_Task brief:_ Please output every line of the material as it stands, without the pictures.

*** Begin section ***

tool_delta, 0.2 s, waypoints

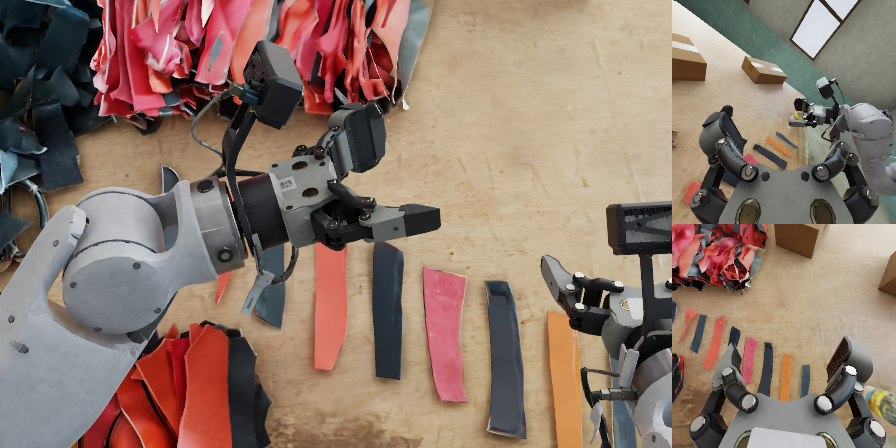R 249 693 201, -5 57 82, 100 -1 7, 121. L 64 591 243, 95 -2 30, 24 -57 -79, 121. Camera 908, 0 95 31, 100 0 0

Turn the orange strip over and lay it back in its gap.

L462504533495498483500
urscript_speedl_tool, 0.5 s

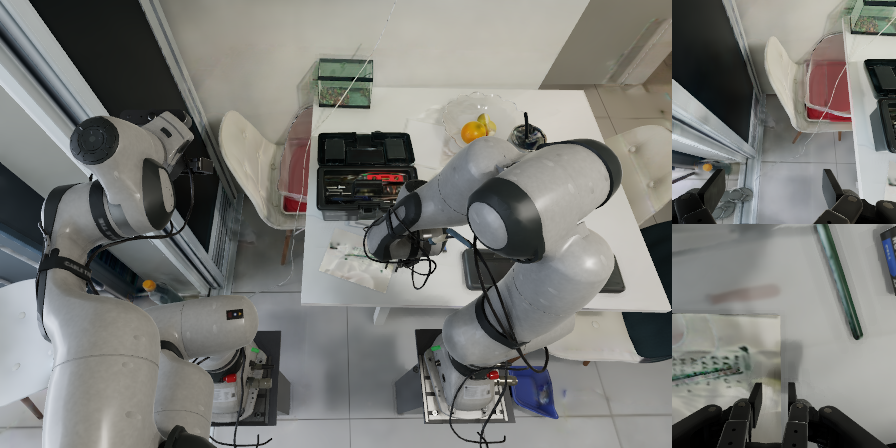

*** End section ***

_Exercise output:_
tool_delta, 0.2 s, waypoints

R 249 693 201, -5 57 82, 100 -1 7, 121. L 64 591 243, 95 -2 30, 24 -57 -79, 121. Camera 908, 0 95 31, 100 0 0

Turn the orange strip over and lay it back in its gap.

L462504533495498483500
urscript_speedl_tool, 0.5 s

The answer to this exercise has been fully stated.